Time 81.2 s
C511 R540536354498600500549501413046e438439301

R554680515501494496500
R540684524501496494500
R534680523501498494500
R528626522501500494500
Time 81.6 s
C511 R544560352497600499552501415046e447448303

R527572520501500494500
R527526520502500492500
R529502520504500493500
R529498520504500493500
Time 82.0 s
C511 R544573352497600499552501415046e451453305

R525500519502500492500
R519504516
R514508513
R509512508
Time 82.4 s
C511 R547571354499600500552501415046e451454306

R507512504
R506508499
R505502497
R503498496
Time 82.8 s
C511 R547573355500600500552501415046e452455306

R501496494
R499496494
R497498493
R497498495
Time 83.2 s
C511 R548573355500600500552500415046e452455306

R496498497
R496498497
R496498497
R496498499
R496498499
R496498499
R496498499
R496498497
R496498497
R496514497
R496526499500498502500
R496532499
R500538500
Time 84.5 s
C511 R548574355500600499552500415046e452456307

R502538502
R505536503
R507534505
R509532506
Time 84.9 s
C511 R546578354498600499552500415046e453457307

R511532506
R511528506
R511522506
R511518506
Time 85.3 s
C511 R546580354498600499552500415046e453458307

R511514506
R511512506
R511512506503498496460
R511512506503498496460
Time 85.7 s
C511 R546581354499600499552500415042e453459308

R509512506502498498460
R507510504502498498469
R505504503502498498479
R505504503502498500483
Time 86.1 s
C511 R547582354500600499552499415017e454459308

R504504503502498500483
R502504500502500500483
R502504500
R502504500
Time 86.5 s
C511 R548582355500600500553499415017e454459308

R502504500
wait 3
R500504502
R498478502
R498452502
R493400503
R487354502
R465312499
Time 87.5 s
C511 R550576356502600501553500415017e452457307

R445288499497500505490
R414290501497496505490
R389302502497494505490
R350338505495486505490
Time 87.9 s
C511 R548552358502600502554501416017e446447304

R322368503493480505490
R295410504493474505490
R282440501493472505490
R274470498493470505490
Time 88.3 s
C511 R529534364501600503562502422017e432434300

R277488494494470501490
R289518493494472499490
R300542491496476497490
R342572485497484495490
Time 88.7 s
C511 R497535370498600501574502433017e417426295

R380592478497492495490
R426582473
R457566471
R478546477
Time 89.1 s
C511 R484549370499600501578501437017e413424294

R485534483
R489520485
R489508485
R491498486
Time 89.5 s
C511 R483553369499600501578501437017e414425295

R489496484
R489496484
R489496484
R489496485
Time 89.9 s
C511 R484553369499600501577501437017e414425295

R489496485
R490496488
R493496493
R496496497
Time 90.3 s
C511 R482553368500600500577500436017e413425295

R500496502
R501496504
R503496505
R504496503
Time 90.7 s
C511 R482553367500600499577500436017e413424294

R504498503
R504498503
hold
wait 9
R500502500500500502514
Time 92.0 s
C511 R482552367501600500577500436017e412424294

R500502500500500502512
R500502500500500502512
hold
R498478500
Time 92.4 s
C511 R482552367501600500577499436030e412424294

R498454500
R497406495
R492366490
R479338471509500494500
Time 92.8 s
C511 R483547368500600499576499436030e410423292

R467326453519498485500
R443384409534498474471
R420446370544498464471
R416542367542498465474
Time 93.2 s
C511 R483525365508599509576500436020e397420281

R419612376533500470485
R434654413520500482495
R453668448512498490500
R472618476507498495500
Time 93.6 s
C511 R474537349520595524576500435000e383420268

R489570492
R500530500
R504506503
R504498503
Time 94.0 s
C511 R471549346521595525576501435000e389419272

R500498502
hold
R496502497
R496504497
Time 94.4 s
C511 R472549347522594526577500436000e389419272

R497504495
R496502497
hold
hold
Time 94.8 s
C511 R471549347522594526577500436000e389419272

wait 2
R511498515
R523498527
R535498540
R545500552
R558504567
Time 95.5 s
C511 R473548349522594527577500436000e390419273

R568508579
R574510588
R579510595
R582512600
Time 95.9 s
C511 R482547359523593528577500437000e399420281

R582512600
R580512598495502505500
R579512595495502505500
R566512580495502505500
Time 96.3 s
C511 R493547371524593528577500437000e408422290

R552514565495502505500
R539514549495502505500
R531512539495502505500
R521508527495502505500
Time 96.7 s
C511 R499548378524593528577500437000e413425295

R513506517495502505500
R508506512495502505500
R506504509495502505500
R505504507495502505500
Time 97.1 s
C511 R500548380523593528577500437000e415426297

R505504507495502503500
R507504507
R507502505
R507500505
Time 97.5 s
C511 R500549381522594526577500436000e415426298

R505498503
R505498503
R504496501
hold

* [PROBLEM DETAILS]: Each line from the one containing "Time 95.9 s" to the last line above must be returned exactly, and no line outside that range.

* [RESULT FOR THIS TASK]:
Time 95.9 s
C511 R482547359523593528577500437000e399420281

R582512600
R580512598495502505500
R579512595495502505500
R566512580495502505500
Time 96.3 s
C511 R493547371524593528577500437000e408422290

R552514565495502505500
R539514549495502505500
R531512539495502505500
R521508527495502505500
Time 96.7 s
C511 R499548378524593528577500437000e413425295

R513506517495502505500
R508506512495502505500
R506504509495502505500
R505504507495502505500
Time 97.1 s
C511 R500548380523593528577500437000e415426297

R505504507495502503500
R507504507
R507502505
R507500505
Time 97.5 s
C511 R500549381522594526577500436000e415426298

R505498503
R505498503
R504496501
hold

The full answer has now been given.